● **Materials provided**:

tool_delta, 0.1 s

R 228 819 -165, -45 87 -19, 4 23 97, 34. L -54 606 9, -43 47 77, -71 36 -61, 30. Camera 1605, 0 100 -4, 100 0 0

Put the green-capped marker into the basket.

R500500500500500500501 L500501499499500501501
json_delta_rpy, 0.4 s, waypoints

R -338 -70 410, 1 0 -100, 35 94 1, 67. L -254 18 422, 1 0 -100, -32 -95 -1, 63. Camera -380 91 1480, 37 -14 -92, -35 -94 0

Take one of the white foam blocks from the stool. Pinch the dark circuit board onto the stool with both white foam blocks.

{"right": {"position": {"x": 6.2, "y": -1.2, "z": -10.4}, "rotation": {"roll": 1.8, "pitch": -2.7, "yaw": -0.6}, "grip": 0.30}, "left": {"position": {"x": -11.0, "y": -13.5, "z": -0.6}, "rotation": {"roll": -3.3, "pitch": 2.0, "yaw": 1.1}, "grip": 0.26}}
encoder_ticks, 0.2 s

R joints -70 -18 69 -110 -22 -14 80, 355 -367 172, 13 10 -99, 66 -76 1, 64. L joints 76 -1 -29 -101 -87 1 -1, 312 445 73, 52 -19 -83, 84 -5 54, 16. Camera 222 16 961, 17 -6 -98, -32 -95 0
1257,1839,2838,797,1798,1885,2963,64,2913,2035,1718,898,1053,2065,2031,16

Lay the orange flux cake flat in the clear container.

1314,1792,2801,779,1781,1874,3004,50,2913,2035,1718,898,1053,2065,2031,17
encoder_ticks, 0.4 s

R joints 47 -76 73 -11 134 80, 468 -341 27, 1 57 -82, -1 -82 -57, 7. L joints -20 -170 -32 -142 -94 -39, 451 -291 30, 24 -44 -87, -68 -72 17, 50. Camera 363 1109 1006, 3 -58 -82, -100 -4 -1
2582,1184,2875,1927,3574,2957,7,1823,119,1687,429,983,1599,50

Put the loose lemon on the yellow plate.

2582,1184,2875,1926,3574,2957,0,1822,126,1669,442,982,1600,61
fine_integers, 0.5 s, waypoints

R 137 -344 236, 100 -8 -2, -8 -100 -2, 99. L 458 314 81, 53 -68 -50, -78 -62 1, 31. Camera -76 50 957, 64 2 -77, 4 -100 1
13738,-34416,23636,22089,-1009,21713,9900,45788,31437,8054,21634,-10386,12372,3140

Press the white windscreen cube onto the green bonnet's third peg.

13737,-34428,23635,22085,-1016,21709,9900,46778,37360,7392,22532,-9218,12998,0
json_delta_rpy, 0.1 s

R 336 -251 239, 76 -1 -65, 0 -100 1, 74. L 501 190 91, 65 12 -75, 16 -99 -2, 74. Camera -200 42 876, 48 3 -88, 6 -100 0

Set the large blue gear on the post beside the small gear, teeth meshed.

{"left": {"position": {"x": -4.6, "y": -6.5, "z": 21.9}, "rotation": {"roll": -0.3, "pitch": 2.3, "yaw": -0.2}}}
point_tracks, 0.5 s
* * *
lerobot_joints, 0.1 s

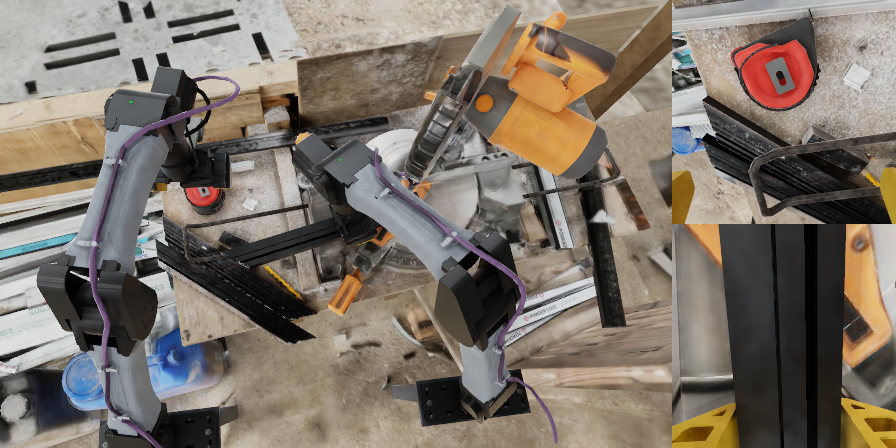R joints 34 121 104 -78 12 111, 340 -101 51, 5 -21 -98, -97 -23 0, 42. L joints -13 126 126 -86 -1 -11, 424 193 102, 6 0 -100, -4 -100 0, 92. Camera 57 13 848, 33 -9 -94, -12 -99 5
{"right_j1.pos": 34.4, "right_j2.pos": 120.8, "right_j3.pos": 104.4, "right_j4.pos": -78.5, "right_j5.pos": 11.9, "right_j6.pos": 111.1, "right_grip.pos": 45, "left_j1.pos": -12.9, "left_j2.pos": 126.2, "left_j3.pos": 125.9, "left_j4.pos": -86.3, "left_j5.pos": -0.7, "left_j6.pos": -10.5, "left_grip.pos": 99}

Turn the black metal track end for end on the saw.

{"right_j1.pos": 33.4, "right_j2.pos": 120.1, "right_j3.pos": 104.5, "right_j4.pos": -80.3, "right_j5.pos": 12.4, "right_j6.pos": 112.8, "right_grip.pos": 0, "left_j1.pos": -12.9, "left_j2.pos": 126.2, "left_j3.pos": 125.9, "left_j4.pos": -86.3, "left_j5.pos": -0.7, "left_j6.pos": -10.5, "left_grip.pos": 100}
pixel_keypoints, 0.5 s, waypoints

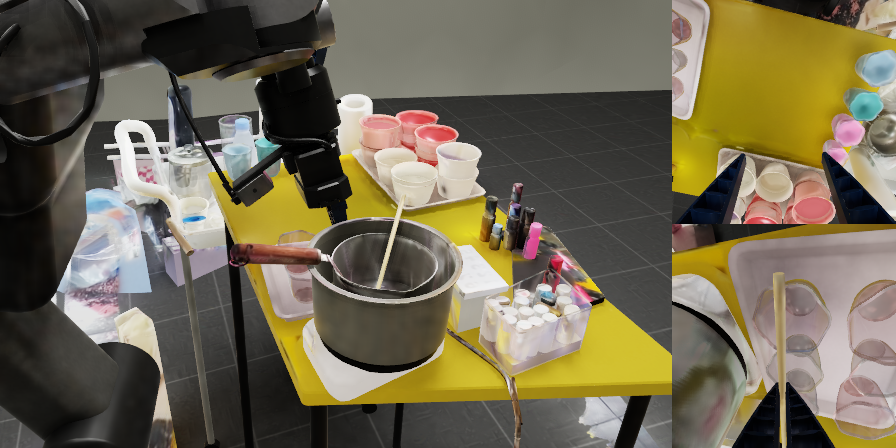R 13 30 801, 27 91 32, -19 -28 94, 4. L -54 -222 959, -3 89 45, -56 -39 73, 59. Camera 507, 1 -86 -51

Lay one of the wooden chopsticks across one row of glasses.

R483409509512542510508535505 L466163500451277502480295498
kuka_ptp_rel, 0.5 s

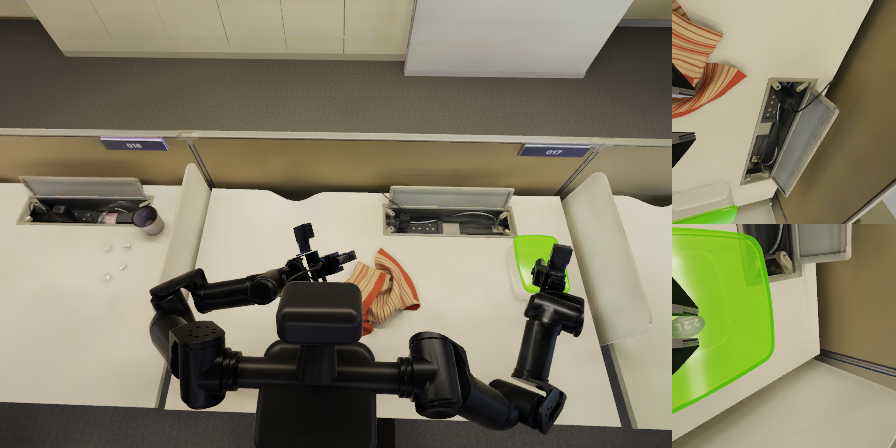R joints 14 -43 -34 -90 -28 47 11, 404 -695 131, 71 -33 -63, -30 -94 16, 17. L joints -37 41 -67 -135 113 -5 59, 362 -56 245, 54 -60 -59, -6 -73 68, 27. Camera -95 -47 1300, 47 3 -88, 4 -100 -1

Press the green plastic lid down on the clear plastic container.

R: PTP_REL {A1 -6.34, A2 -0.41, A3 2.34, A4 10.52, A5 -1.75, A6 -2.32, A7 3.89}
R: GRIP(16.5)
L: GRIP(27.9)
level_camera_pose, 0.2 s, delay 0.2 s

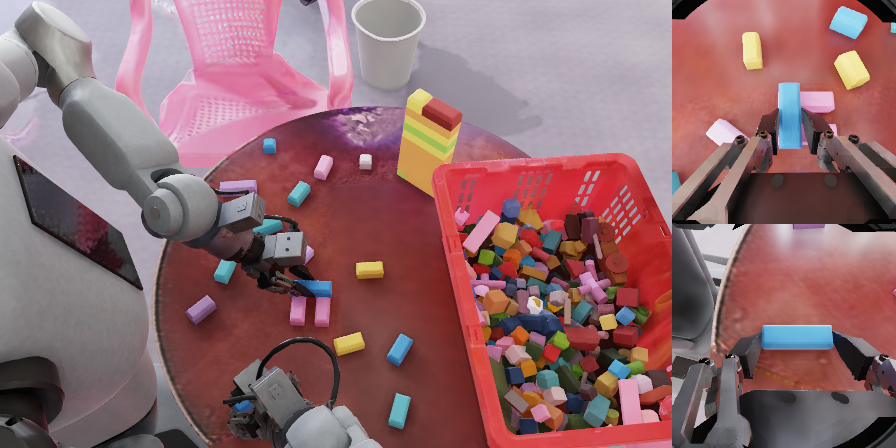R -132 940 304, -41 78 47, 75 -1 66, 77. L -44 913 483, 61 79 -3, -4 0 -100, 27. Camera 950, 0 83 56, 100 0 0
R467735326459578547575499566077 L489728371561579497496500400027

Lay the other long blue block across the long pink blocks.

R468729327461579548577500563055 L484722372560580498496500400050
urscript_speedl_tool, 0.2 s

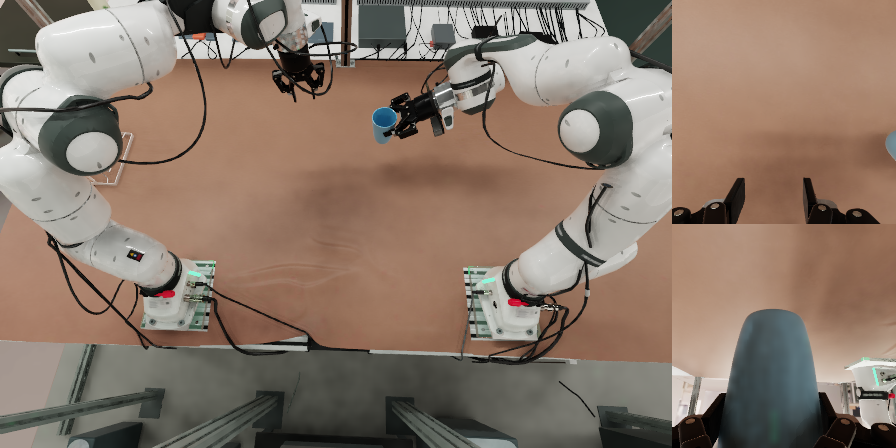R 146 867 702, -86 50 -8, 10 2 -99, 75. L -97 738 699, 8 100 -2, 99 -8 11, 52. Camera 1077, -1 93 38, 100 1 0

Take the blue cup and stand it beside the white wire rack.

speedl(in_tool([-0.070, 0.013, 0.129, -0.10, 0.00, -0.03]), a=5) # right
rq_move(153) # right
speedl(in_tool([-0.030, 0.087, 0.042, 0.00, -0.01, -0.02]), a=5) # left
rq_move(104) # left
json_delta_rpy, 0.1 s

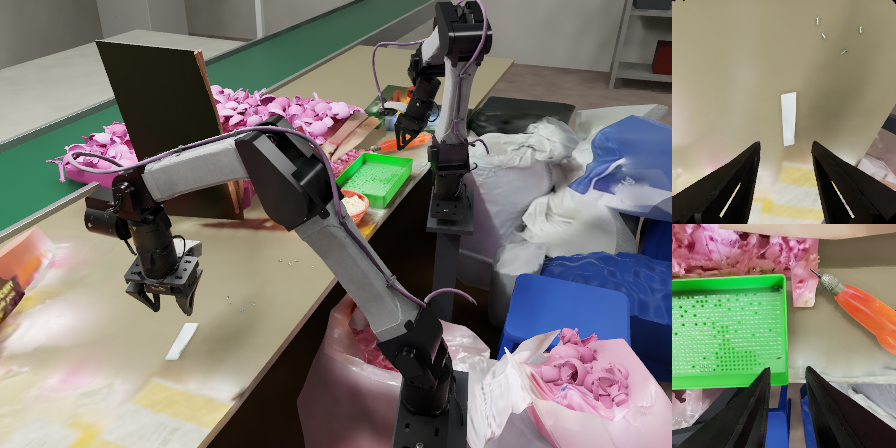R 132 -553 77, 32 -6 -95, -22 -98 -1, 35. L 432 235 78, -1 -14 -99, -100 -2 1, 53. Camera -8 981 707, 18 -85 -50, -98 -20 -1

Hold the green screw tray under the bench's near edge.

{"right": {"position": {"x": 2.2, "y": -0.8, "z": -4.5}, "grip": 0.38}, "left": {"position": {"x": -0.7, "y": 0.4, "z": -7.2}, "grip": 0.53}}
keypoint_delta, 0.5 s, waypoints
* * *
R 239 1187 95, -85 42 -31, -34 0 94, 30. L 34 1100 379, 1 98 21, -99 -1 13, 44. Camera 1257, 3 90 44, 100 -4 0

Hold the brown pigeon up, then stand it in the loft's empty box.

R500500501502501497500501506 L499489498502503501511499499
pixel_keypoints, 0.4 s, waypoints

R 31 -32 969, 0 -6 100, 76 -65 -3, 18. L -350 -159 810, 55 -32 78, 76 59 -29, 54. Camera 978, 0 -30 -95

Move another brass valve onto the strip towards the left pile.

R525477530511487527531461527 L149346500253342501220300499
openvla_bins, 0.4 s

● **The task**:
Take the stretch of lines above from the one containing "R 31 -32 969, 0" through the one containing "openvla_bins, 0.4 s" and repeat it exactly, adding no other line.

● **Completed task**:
R 31 -32 969, 0 -6 100, 76 -65 -3, 18. L -350 -159 810, 55 -32 78, 76 59 -29, 54. Camera 978, 0 -30 -95

Move another brass valve onto the strip towards the left pile.

R525477530511487527531461527 L149346500253342501220300499
openvla_bins, 0.4 s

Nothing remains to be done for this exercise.